The lipidome and octadecanoids profiling were subsequently integrated with the monitoring of eicosanoids and docosanoids in Chapter 4 to determine which oxylipin stereoisomers and potential signalling pathways were altered by elevated temperature in the Aiptasia-B. minutum model. A total of 244 oxylipins were monitored in combination with 107 lipids. This study reported stereoisomers of hydroxy-octadecapentaenoic acid (HOPE) for the first time in any biological system, with the 13(S)-HOPE enantiomer being suggested to have the same bioactivity as the 13(S)-HOTE reported previously. Both were symbiosis biomarkers that could potentially contribute to symbiosis homeostasis via binding with nuclear receptors that might trigger the suppression of the host’s immune system. No signs of dysbiosis were reported for the host, but abrupt changes marked by an up to 92-fold drop in the abundance of epoxides and diols from cytochrome P450-derived enzymes were reported for the symbiont, which also exhibited a decrease in chlorophyll-a content and photosynthetic efficiency.
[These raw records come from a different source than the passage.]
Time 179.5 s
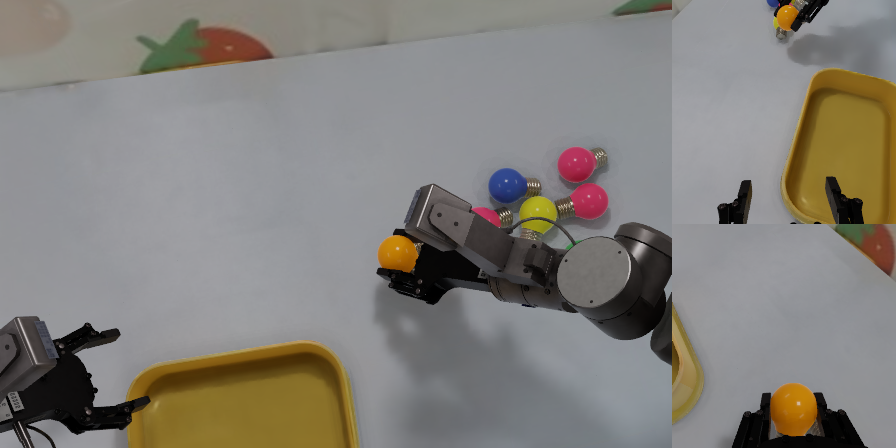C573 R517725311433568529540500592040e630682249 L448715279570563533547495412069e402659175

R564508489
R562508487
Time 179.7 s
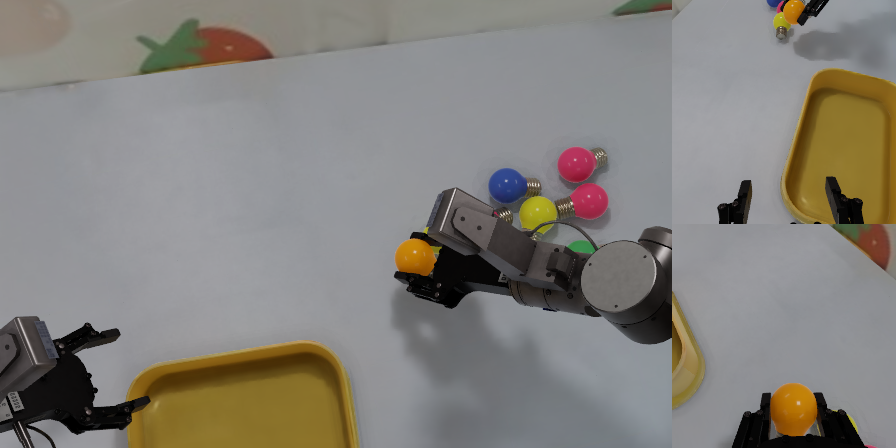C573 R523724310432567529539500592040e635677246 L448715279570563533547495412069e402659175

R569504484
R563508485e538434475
This indicates that the symbiont might be the initiator of the thermal bleaching cascade, consistent with previous hypotheses. Prostaglandin 1 series might have their fatty acid substrate oxylipin precursor i.e., dihomo-gamma linolenic acid (DGLA, 20:3 n-6) translocated to the host from the symbiont. The symbiont derived downstream DGLA product i.e., PGE1 might compete at the substrate level with the host derived PGE2 for the binding with symbiosome membrane receptors and consequently inhibit the activation of the host immune system. This chapter provided strong evidence that symbiosis homeostasis, including under elevated temperature, might be mediated by the fine spatial and temporal tuning of oxylipins.
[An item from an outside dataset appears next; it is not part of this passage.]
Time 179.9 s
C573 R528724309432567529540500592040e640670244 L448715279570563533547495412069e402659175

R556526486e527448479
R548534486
Overall, this study provides foundational knowledge of regulatory lipid signalling in the cnidarian-dinoflagellate symbiosis, highlighting potential links with immuno-regulation in particular. Moreover, it reveals potential target pathways for supporting the development of conservation and restoration tools, which have been widely proposed for enhancing the survival of coral reefs in warmer future oceans. Structural and comprehensive phenotypic screening might be combined with reverse genetics in future studies, to validate and further describe the enzymatic candidates involved in the signalling pathways suggested here. There should also be increased effort to understand oxylipin formation, endogenous levels, and host-symbiont signalling, as such information could be hugely valuable for informing the bioengineering and selective breeding of more optimal and thermally resilient host-symbiont pairings.